Buyers and auctioneer raced on to the next lot without pausing for breath, while the buyer’s labels were dropped into kits that were soon on the barro
ws, with the boys racing them away over the cobbles to the nearby fish processing plant, to be washed, filleted, trimmed, iced and boxed, and sent off on the lorries.
Her father smiled. ‘Aye, it looks as if we’ve had a good trip,’ he said. In reality it made little difference to him – as Chief Engineer he earned a good salary – but he was due a small share of the poundage – the profits of the trip. After the auction the salesmen would tot up the totals, and when the skipper arrived in the office at ten o’clock for his interview with the owners they would have the value of the trip, and the share of skipper and crew would have been calculated on it.
‘I hope our Anthony’s done as well,’ Lynn said. Anthony was a bosun. Like the skipper and the mate, he was a shareman, his earnings geared more to the value of the catch. If the catch was poor, so was Anthony.
Chapter 6
‘It’s a dirty bird that fouls its own nest,’ her father said, when Lynn had given him the latest news from Marlborough Avenue. The good humour was gone, and he pushed his empty mug towards Lynn’s mother with a frown. ‘Why didn’t you tell me, Nina?’

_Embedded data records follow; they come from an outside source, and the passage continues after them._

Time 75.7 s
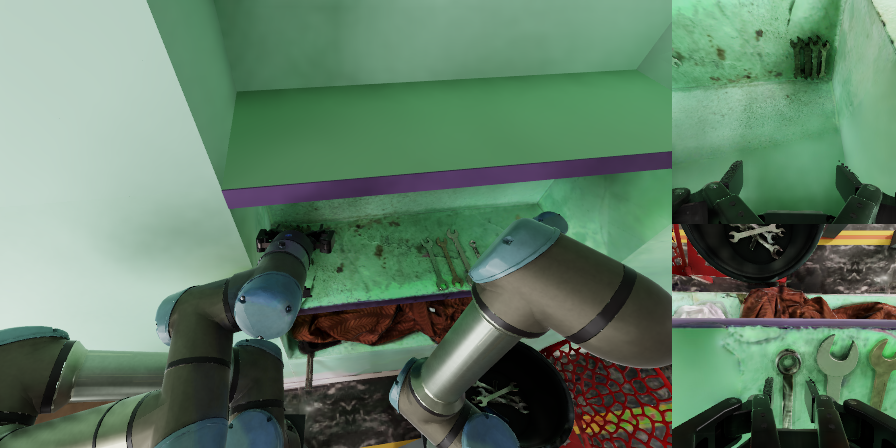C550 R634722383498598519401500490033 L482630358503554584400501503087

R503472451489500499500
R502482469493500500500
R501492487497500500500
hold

Her mother filled the mug with more tea and pushed it back, undaunted and unapologetic. ‘What would have been the point of spending ten bob on a telegram to tell you something you couldn’t do anything about? What were you going to do, from hundreds of miles away? Not to mention the fact that we haven’t got a code for “your daughter’s husband’s having it off with another woman”, so I’d have been telling the sparks as well. It would have been all over the ship, from the skipper to the galley boy. Besides, I thought it was just a storm in a teacup. I thought it would all have blown over in a week, and she’d be going back to him.’
‘Going back to him?’ Lynn echoed. ‘I won’t be going back to him now, will I? She was showing no sign of going, and he evidently didn’t want her to – and the police say if she’s there as his guest they can’t turn her out of the house. So what would I be going back to – three in a bed? And Simon in the middle of it?’